25 Ağustos 2009 Salı

Camianın ileri gelen isimleri...

Her takım için belli hizmet kotasını aşmış kişiler için bu klişe ifade kullanılır: “Camianın ileri gelen isimleri…” İlk aklıma gelen Selahattin Beyazıt mesela. Daha kimler vardır kimler.

Mevzunun başlama nedeni Trabzonspor. Malum bugün Genel Kurul’ları vardı. Yönetim, kulübe gelir getirecek tesis yönetimleri için izin isteyecekti. Yatsınlar kalksınlar dua etsinler, dayak yemedikleri için. Oldum olası şu Trabzon taraftar ve yönetim yapısını anlayamadım. Amacım burada hor görmek değil ancak bazen destek vereyim derken baskı altına alıyor, eleştireyim derken de yerle bir ediyor. Ortaları yok maşallah… Bu kez de kongreyi bir birine kattı bir iki kişi. Kimi hırsız dedi, kimi işe yaramaz. Bir tane olumlu konuşan da yoktu. Sadri Başkan da küskün biçimde ayrıldı salondan. Okuduğum ve seyrettiğim haberler istifanın camianın ileri gelen isimleri tarafından engellendiği yönünde. Umarım istifa etmezler ve Trabzon yönetimi bu sıkıntılı günleri aşarak yıllardır yakalayamadığı bir istikrarı yakalayabilmek adına mücadele verir.

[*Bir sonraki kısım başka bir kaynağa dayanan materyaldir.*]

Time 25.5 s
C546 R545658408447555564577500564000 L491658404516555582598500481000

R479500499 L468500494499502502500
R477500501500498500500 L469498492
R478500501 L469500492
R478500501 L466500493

Trabzon’a dönecek olursak; Ben Sadri Şener’in samimiyetine ve çabalarına saygı duyuyorum… Adam elinden geldiğince vilayetine layık bir takım yaratmaya çalışıyor. Ancak elden daha fazla ne gelebilir ki… İşte Eriksson’u istedi gelmedi mesela. Tamam Broos’un kariyeri de biraz muğlak belki ama Trabzon’a da ‘world class’ bir adam getirmek kolay değil. Kadro konusunda da elden geldiğince olumlu işler yapmaya çalışıyorlar. Trabzonlu bundan 5 sene öncesini çabuk unuttu. Niteliği olmayan yerli oyuncuları maddi zorluklar nedeniyle kadroya doldurarak, orta sıra takımı olmaya razı bir görüntüleri vardı. Oysa geçtiğimiz yılın son virajında çabucak dağılmasaydı, belki şampiyon belki de Devler Ligi ön elemesi için vize kuyruğunda bekliyor olacaklardı. Dediğim gibi Trabzon’un sıkıntısı her şeyi çabucak unutmaları. Bu da istikrarlı bir yönetim kadrosunun oluşmasını engelliyor. Bu kez yönetimlerde baskı altına giriyor. Bu da teknik kadroya yansıyor. Bir zincir en zayıf halkası kadar kuvvetlidir… Trabzon kentinin en kuvvetli zinciri olması gereken taraftar bugün en zayıf halkası ve tepkileriyle zincirin çabucak dağılmasına neden oluyor. Umuyorum ki Trabzon da eski şaşalı günlerine dönecek, sezon başlamadan şampiyonluğun en büyük adaylarından birisi olarak yarışta yerini alacak. “Bugün de öyle değil mi?” demeyin. Hal böyleyken en fazla bir adım giderler. O da ileri doğru değil, yana doğru… Kusura bakma Trabzonlu! Dostuz biz, acı söylüyoruz.